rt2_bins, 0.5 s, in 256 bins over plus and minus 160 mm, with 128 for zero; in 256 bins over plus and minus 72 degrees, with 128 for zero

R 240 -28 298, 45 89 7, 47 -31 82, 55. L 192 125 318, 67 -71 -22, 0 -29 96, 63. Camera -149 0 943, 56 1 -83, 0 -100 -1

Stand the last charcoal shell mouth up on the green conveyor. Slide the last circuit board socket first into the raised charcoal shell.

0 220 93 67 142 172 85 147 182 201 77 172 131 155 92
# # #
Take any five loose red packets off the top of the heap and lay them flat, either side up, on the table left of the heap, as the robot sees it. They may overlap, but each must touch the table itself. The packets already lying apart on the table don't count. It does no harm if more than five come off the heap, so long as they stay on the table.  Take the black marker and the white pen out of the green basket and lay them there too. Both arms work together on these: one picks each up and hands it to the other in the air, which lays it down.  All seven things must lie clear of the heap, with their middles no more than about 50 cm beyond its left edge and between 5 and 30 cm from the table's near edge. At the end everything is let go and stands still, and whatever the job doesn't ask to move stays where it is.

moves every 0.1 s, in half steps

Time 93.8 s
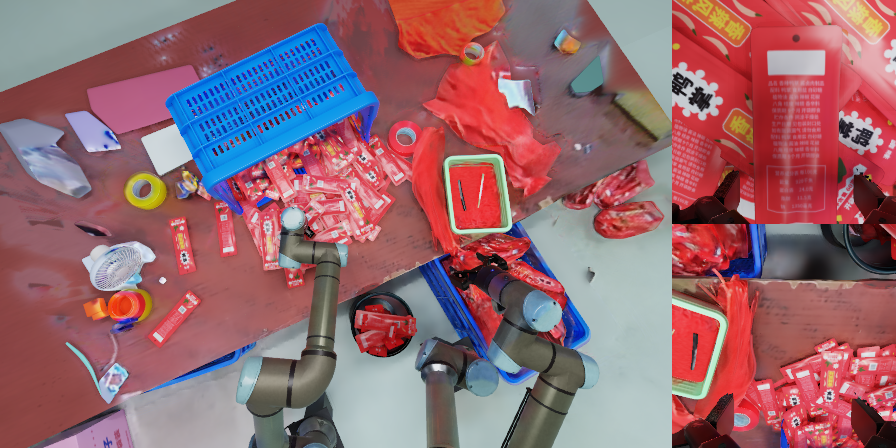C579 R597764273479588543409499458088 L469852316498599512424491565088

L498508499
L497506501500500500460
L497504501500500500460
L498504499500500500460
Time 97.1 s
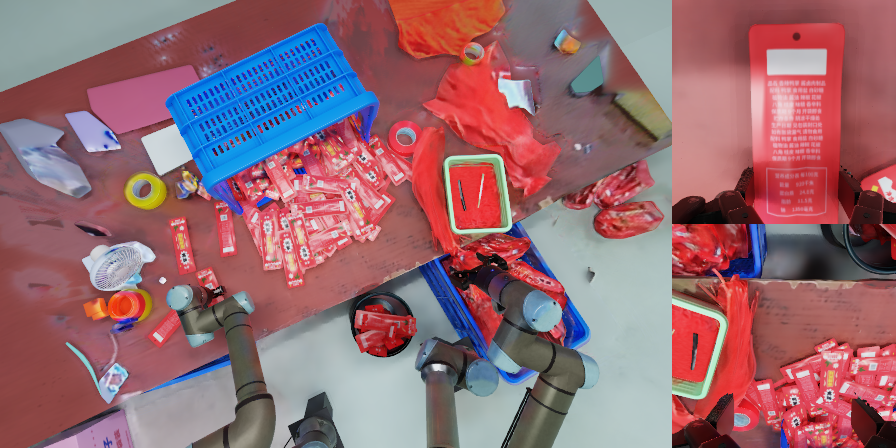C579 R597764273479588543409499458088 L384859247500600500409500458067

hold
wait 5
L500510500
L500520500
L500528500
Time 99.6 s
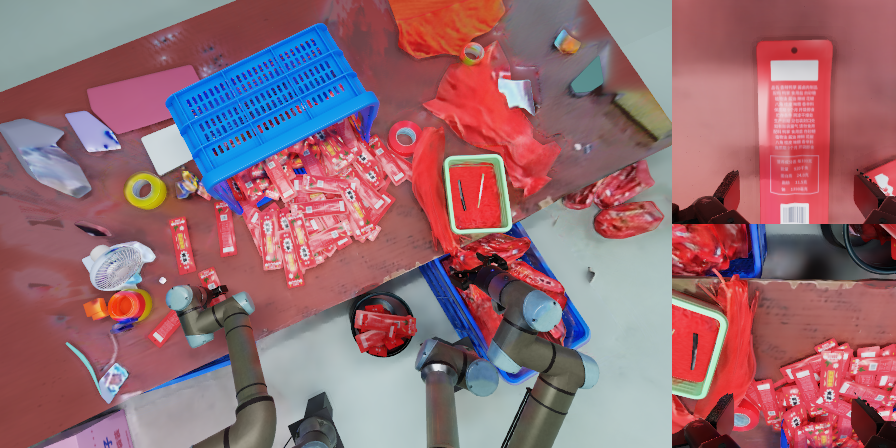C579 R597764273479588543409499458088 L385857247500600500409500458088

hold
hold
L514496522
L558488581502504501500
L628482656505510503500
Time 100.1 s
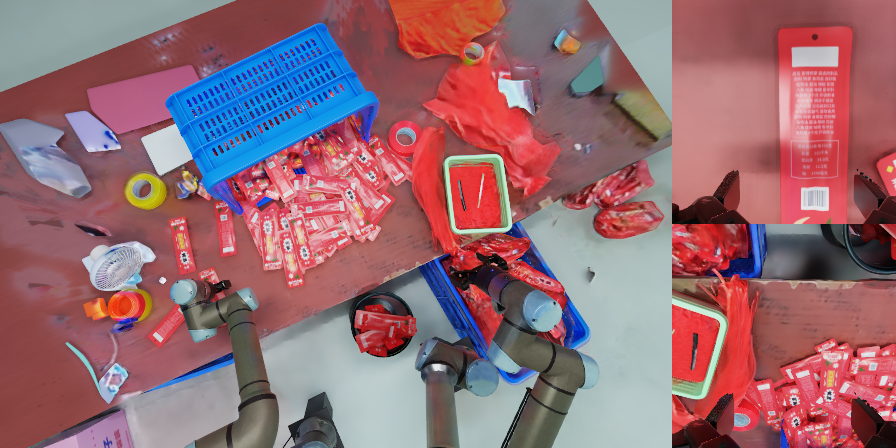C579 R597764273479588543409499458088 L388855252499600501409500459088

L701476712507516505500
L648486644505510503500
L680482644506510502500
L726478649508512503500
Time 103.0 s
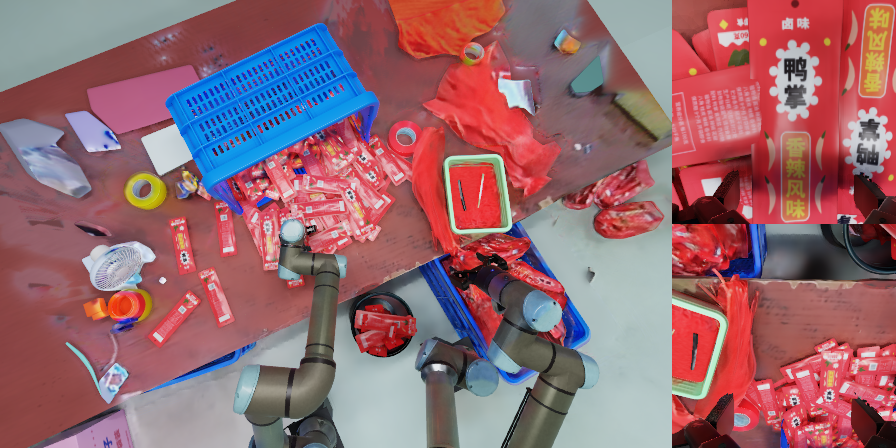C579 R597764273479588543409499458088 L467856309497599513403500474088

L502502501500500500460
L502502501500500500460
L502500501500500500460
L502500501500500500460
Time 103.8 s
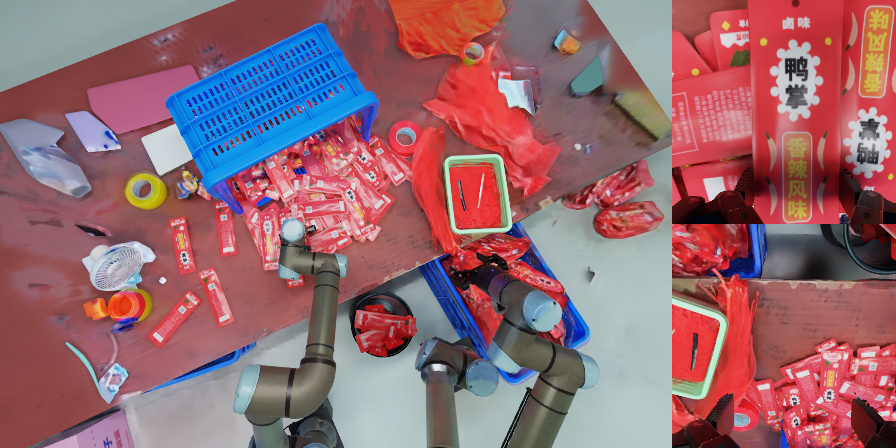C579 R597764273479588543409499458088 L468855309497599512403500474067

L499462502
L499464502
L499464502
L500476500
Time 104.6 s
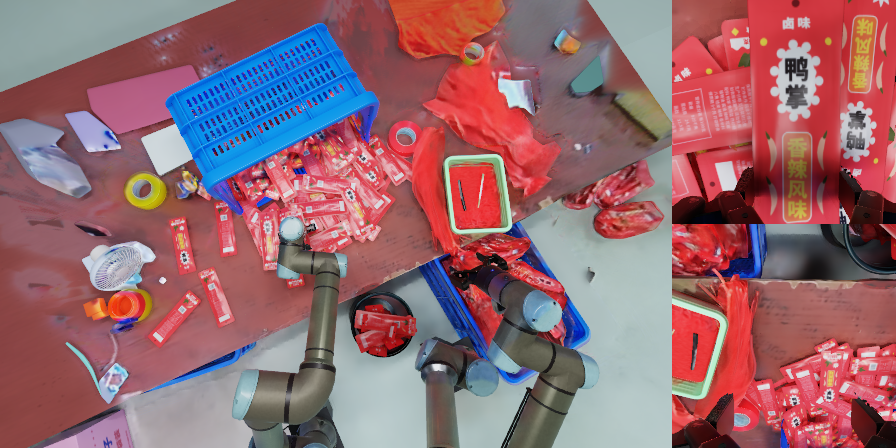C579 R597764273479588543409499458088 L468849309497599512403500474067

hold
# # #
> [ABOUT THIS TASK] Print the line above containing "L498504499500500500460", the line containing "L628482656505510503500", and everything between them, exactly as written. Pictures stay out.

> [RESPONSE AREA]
L498504499500500500460
Time 97.1 s
C579 R597764273479588543409499458088 L384859247500600500409500458067

hold
wait 5
L500510500
L500520500
L500528500
Time 99.6 s
C579 R597764273479588543409499458088 L385857247500600500409500458088

hold
hold
L514496522
L558488581502504501500
L628482656505510503500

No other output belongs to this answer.